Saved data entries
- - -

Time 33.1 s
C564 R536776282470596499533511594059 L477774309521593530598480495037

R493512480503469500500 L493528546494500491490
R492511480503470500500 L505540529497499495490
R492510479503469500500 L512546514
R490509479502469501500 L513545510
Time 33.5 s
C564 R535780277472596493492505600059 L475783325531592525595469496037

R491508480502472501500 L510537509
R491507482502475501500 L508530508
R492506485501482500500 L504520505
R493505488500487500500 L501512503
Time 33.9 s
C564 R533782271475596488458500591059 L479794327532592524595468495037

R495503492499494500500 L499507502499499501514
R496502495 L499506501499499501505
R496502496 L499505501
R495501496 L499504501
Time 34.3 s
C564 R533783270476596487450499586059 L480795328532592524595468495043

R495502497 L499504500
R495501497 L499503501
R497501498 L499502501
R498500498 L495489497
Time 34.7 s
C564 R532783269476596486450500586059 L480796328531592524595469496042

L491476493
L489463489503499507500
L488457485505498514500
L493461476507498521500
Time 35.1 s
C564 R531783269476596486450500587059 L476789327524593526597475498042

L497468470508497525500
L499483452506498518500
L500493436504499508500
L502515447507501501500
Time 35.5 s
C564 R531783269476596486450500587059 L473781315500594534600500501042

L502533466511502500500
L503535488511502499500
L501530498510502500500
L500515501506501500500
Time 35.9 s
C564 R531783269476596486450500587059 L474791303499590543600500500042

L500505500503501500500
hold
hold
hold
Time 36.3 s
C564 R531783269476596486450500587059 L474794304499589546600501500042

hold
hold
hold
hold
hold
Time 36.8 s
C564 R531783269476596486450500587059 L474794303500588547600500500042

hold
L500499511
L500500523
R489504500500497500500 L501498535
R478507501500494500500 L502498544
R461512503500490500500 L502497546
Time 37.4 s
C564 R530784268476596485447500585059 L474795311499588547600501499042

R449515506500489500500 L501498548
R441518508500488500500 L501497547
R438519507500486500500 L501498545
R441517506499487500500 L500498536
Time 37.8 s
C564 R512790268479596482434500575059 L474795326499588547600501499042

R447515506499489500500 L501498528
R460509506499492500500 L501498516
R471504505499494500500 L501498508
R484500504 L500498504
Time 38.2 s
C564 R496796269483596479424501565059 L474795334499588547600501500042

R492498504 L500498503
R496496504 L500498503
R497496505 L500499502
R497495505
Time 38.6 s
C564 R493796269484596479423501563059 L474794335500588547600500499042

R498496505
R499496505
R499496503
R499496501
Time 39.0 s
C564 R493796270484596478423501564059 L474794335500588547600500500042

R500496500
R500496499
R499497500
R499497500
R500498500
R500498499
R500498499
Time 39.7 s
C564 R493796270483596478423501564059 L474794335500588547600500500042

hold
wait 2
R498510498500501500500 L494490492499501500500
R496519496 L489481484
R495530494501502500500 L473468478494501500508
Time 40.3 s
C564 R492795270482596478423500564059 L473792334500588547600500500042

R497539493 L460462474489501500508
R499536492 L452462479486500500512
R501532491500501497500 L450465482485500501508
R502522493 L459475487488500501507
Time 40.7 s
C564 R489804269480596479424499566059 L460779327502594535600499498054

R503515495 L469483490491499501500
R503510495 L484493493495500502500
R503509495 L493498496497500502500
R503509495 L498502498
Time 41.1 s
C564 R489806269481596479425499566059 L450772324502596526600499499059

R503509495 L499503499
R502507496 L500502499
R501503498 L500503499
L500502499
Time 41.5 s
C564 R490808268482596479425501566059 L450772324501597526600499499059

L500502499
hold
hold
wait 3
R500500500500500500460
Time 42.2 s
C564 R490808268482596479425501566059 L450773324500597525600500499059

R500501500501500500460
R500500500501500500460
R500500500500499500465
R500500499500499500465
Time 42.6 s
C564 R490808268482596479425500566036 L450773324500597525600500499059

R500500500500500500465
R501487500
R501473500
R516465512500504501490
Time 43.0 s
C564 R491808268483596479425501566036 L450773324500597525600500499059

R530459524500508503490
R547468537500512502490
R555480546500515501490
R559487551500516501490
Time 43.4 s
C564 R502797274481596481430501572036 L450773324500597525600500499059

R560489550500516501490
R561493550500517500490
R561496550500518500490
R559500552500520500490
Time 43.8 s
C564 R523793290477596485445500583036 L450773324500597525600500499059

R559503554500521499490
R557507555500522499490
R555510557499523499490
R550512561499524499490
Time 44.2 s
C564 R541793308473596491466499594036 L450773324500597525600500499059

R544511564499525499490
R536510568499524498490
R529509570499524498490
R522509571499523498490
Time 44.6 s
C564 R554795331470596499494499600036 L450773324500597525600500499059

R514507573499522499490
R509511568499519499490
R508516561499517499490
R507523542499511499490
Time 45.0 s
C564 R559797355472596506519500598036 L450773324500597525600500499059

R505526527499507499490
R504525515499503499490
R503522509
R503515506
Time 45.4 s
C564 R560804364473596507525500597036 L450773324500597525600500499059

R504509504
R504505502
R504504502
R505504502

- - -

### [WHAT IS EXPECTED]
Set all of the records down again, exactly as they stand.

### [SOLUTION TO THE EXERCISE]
Time 33.1 s
C564 R536776282470596499533511594059 L477774309521593530598480495037

R493512480503469500500 L493528546494500491490
R492511480503470500500 L505540529497499495490
R492510479503469500500 L512546514
R490509479502469501500 L513545510
Time 33.5 s
C564 R535780277472596493492505600059 L475783325531592525595469496037

R491508480502472501500 L510537509
R491507482502475501500 L508530508
R492506485501482500500 L504520505
R493505488500487500500 L501512503
Time 33.9 s
C564 R533782271475596488458500591059 L479794327532592524595468495037

R495503492499494500500 L499507502499499501514
R496502495 L499506501499499501505
R496502496 L499505501
R495501496 L499504501
Time 34.3 s
C564 R533783270476596487450499586059 L480795328532592524595468495043

R495502497 L499504500
R495501497 L499503501
R497501498 L499502501
R498500498 L495489497
Time 34.7 s
C564 R532783269476596486450500586059 L480796328531592524595469496042

L491476493
L489463489503499507500
L488457485505498514500
L493461476507498521500
Time 35.1 s
C564 R531783269476596486450500587059 L476789327524593526597475498042

L497468470508497525500
L499483452506498518500
L500493436504499508500
L502515447507501501500
Time 35.5 s
C564 R531783269476596486450500587059 L473781315500594534600500501042

L502533466511502500500
L503535488511502499500
L501530498510502500500
L500515501506501500500
Time 35.9 s
C564 R531783269476596486450500587059 L474791303499590543600500500042

L500505500503501500500
hold
hold
hold
Time 36.3 s
C564 R531783269476596486450500587059 L474794304499589546600501500042

hold
hold
hold
hold
hold
Time 36.8 s
C564 R531783269476596486450500587059 L474794303500588547600500500042

hold
L500499511
L500500523
R489504500500497500500 L501498535
R478507501500494500500 L502498544
R461512503500490500500 L502497546
Time 37.4 s
C564 R530784268476596485447500585059 L474795311499588547600501499042

R449515506500489500500 L501498548
R441518508500488500500 L501497547
R438519507500486500500 L501498545
R441517506499487500500 L500498536
Time 37.8 s
C564 R512790268479596482434500575059 L474795326499588547600501499042

R447515506499489500500 L501498528
R460509506499492500500 L501498516
R471504505499494500500 L501498508
R484500504 L500498504
Time 38.2 s
C564 R496796269483596479424501565059 L474795334499588547600501500042

R492498504 L500498503
R496496504 L500498503
R497496505 L500499502
R497495505
Time 38.6 s
C564 R493796269484596479423501563059 L474794335500588547600500499042

R498496505
R499496505
R499496503
R499496501
Time 39.0 s
C564 R493796270484596478423501564059 L474794335500588547600500500042

R500496500
R500496499
R499497500
R499497500
R500498500
R500498499
R500498499
Time 39.7 s
C564 R493796270483596478423501564059 L474794335500588547600500500042

hold
wait 2
R498510498500501500500 L494490492499501500500
R496519496 L489481484
R495530494501502500500 L473468478494501500508
Time 40.3 s
C564 R492795270482596478423500564059 L473792334500588547600500500042

R497539493 L460462474489501500508
R499536492 L452462479486500500512
R501532491500501497500 L450465482485500501508
R502522493 L459475487488500501507
Time 40.7 s
C564 R489804269480596479424499566059 L460779327502594535600499498054

R503515495 L469483490491499501500
R503510495 L484493493495500502500
R503509495 L493498496497500502500
R503509495 L498502498
Time 41.1 s
C564 R489806269481596479425499566059 L450772324502596526600499499059

R503509495 L499503499
R502507496 L500502499
R501503498 L500503499
L500502499
Time 41.5 s
C564 R490808268482596479425501566059 L450772324501597526600499499059

L500502499
hold
hold
wait 3
R500500500500500500460
Time 42.2 s
C564 R490808268482596479425501566059 L450773324500597525600500499059

R500501500501500500460
R500500500501500500460
R500500500500499500465
R500500499500499500465
Time 42.6 s
C564 R490808268482596479425500566036 L450773324500597525600500499059

R500500500500500500465
R501487500
R501473500
R516465512500504501490
Time 43.0 s
C564 R491808268483596479425501566036 L450773324500597525600500499059

R530459524500508503490
R547468537500512502490
R555480546500515501490
R559487551500516501490
Time 43.4 s
C564 R502797274481596481430501572036 L450773324500597525600500499059

R560489550500516501490
R561493550500517500490
R561496550500518500490
R559500552500520500490
Time 43.8 s
C564 R523793290477596485445500583036 L450773324500597525600500499059

R559503554500521499490
R557507555500522499490
R555510557499523499490
R550512561499524499490
Time 44.2 s
C564 R541793308473596491466499594036 L450773324500597525600500499059

R544511564499525499490
R536510568499524498490
R529509570499524498490
R522509571499523498490
Time 44.6 s
C564 R554795331470596499494499600036 L450773324500597525600500499059

R514507573499522499490
R509511568499519499490
R508516561499517499490
R507523542499511499490
Time 45.0 s
C564 R559797355472596506519500598036 L450773324500597525600500499059

R505526527499507499490
R504525515499503499490
R503522509
R503515506
Time 45.4 s
C564 R560804364473596507525500597036 L450773324500597525600500499059

R504509504
R504505502
R504504502
R505504502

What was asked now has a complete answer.